Recep Tayyip Erdogan on 21 April.
Photographer: Adem Altan / AFP / Getty Images
During its speech, the lira extended its decline against the dollar and traded 0.8% lower in Istanbul at 8.1771 at 16:10.
Turkey’s biggest opposition, the Republican People’s Party, is demanding officials declare a decline in foreign reserves during the period that Berat Albayrak, Erdogan’s son-in-law, treasurer and finance minister.

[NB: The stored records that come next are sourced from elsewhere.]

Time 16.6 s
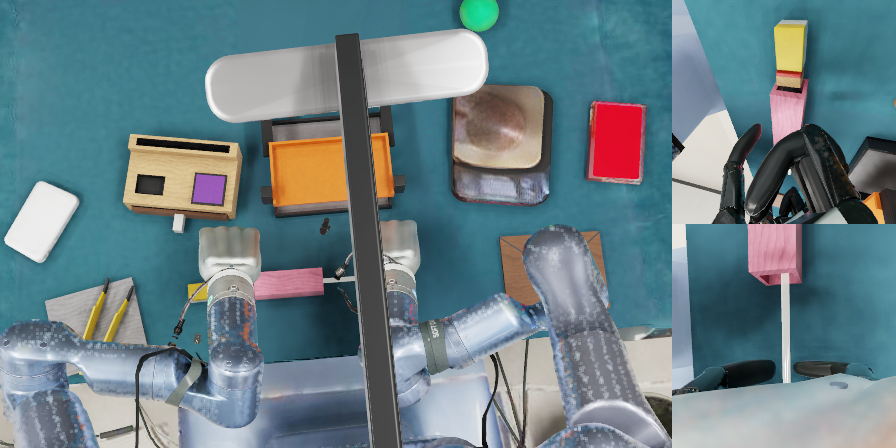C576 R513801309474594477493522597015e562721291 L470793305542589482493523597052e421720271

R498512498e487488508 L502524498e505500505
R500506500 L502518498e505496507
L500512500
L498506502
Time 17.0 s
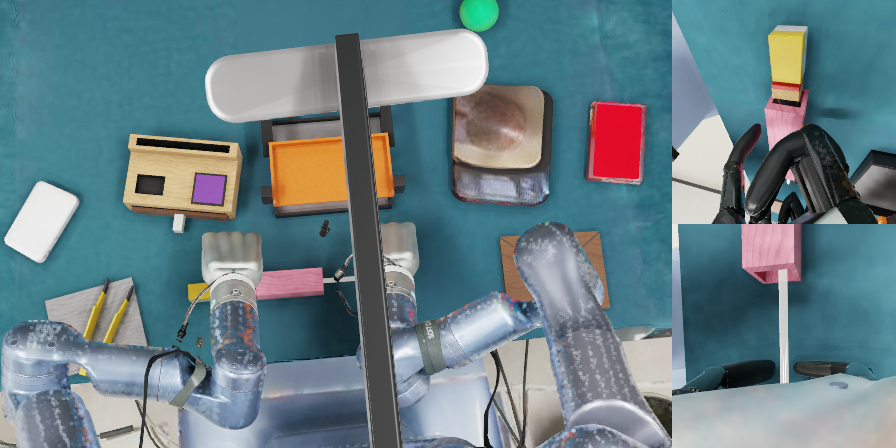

He holds the post from July 2018 to November last year.
Erdogan accused the party on Wednesday of spreading a “big lie” by implying that $ 128 billion was “gone or stolen”.
Global banks, including Goldman Sachs, predict that more than $ 100 billion in central bank reserves were spent to prevent a disorderly depreciation alone last year, when the currency came under pressure following a series of major rate cuts to the economy. affected by the pandemic.

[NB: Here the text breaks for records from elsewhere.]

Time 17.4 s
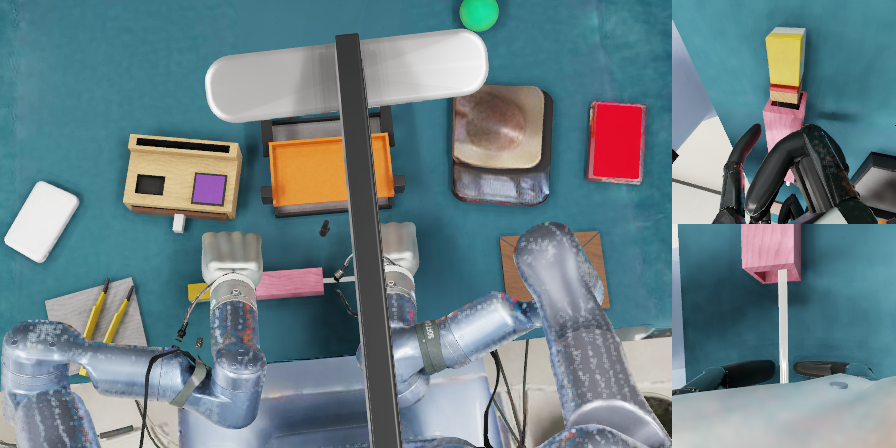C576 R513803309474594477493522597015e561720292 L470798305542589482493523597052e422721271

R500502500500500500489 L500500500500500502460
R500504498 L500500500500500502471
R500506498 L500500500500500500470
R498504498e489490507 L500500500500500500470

In 2019, Turkey initially increased foreign exchange sales when the lira weakened in the run-up to municipal elections, and continued with a revisit of the ballot in Istanbul that Erdogan’s AK Party lost. Geopolitical tensions with the US later that year hurt the currency.
Erdogan said on Wednesday that $ 165 billion in central bank reserves would be used to finance current account deficits and capital outflows, and to meet foreign exchange and gold demand from local investors. The president said much of the money remained in the country as the central bank conducted the exchange rate transactions through market maker banks.
Turkey’s total gross reserves, including gold and money owned by the central bank on behalf of commercial money lenders, fell by more than 15% from the beginning of 2020 to $ 89.3 billion in April. Net international reserves fell by more than 75% to $ 9.9 billion, while money borrowed from banks in short-term swaps reached tens of billions of dollars.
When the swaps are removed from net reserves, they fall below zero, according to Bloomberg’s calculations.
In a written interview following his appointment last month, the new governor Sahap Kavcioglu said that the central bank would maintain its goal of increasing foreign exchange reserves, and that it could use ‘reserve strengthening instruments’ under appropriate conditions.